Deel 2: de tweede opstanding
En Hij die op de troon zit, zei: "Ik maak alles nieuw." En Hij zei tegen mij (Johannes): "Schrijf het allemaal op, want wat Ik zeg is waar en betrouwbaar." (Openbaring 21:5)
Hoe zit het met de goddelozen, de mensen die niet voor God hebben gekozen, die Zijn liefde hebben afgewezen? Helaas vinden veel mensen het Goede Nieuws van verlossing helemaal geen goed nieuws. “Het bericht dat Christus voor ons aan het kruis is gestorven, klinkt de mensen die verloren gaan als onzin in de oren, maar voor ons die gered worden, is het de kracht van God.” ( 1 Korinthiërs 1:18) Het is dezelfde boodschap die heel verschillend wordt ontvangen, afhankelijk van iemands reactie op Gods oproep. Voor sommigen is het slechts een dwaze oude mythe waar ze geen belangstelling voor hebben. Als wij het afdoen als een nutteloos sprookje zal de komende werkelijkheid echt vreselijk zijn!

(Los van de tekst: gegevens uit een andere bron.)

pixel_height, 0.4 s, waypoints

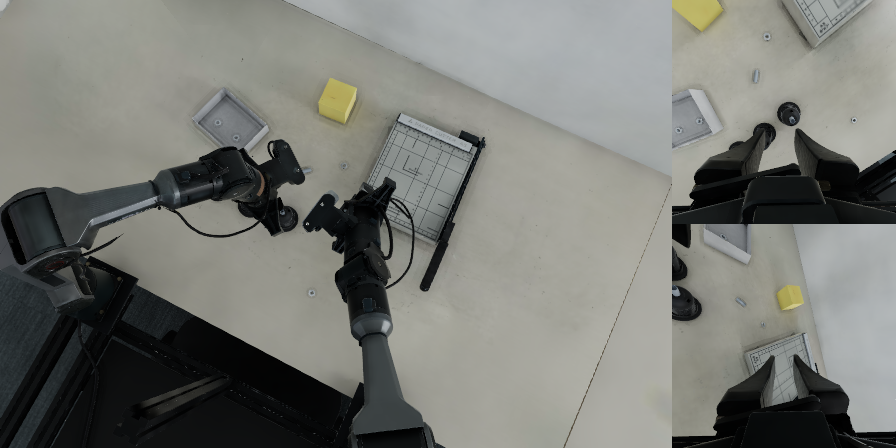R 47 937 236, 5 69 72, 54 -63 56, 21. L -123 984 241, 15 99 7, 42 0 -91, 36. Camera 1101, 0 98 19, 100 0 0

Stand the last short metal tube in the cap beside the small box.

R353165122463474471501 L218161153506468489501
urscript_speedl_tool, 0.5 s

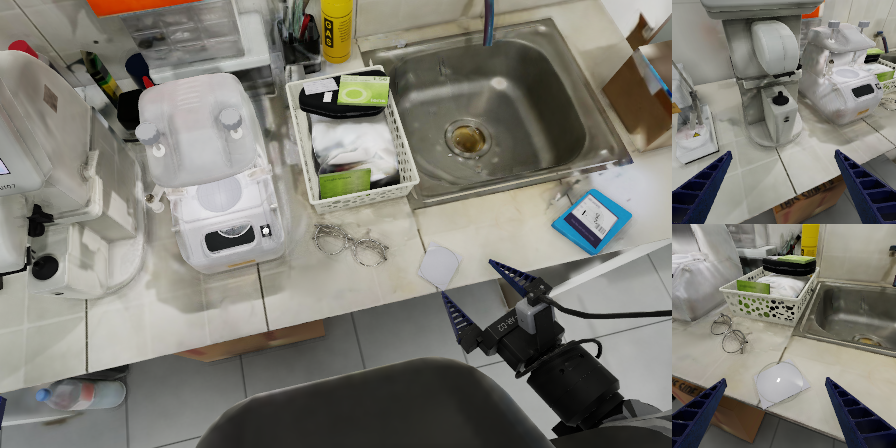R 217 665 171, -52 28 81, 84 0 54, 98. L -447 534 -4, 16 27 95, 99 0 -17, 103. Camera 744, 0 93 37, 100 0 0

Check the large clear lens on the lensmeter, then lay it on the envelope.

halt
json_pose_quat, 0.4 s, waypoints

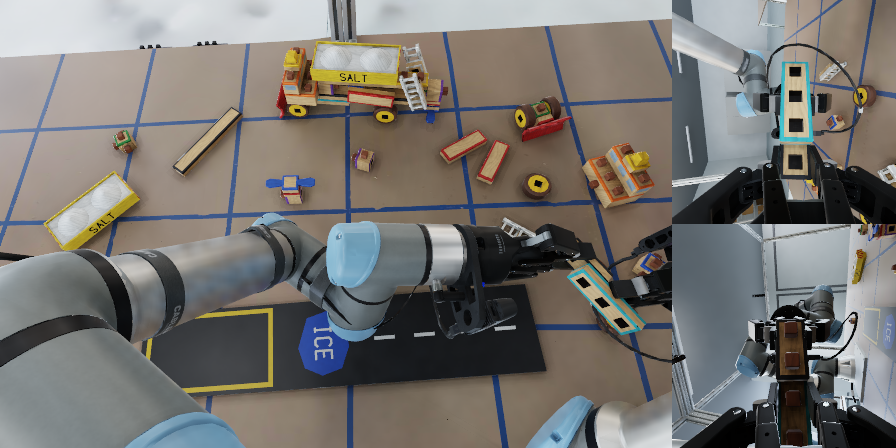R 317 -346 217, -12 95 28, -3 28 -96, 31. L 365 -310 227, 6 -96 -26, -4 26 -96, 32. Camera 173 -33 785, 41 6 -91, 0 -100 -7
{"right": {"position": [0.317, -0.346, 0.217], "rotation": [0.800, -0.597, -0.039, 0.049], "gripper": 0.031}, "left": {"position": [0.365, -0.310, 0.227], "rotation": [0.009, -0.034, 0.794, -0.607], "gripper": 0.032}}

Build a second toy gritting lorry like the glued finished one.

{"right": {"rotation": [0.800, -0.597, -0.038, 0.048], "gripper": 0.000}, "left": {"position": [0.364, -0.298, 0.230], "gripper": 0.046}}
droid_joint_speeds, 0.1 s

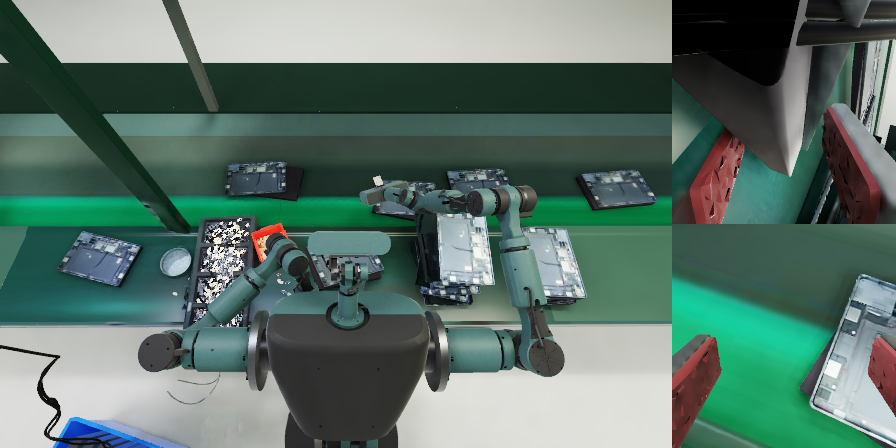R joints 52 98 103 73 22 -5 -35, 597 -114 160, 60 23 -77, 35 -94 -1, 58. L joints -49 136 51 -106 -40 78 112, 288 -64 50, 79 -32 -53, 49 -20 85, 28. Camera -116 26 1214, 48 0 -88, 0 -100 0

Bij de wederkomst van Christus worden de levende goddelozen gedood en de goddelozen doden blijven in hun graven. Openbaring 19:21: “En de overigen werden gedood door het zwaard (het Woord) uit de mond van Hem (Jezus) die op het paard zat.” Op geen enkele wijze kunnen de goddelozen bestaan voor de heerlijkheid van Christus’ verschijning en Zijn gevolg van duizenden engelen (Jeremia 25:33). De rechtvaardigen zijn in de hemel en alle goddelozen zijn dood. Iedereen is weg. Alles is totaal verwoest! (Jeremia 4:23-26). De goddelozen die dood zijn, worden pas weer opgewekt na duizend jaar (Openbaring 20:5).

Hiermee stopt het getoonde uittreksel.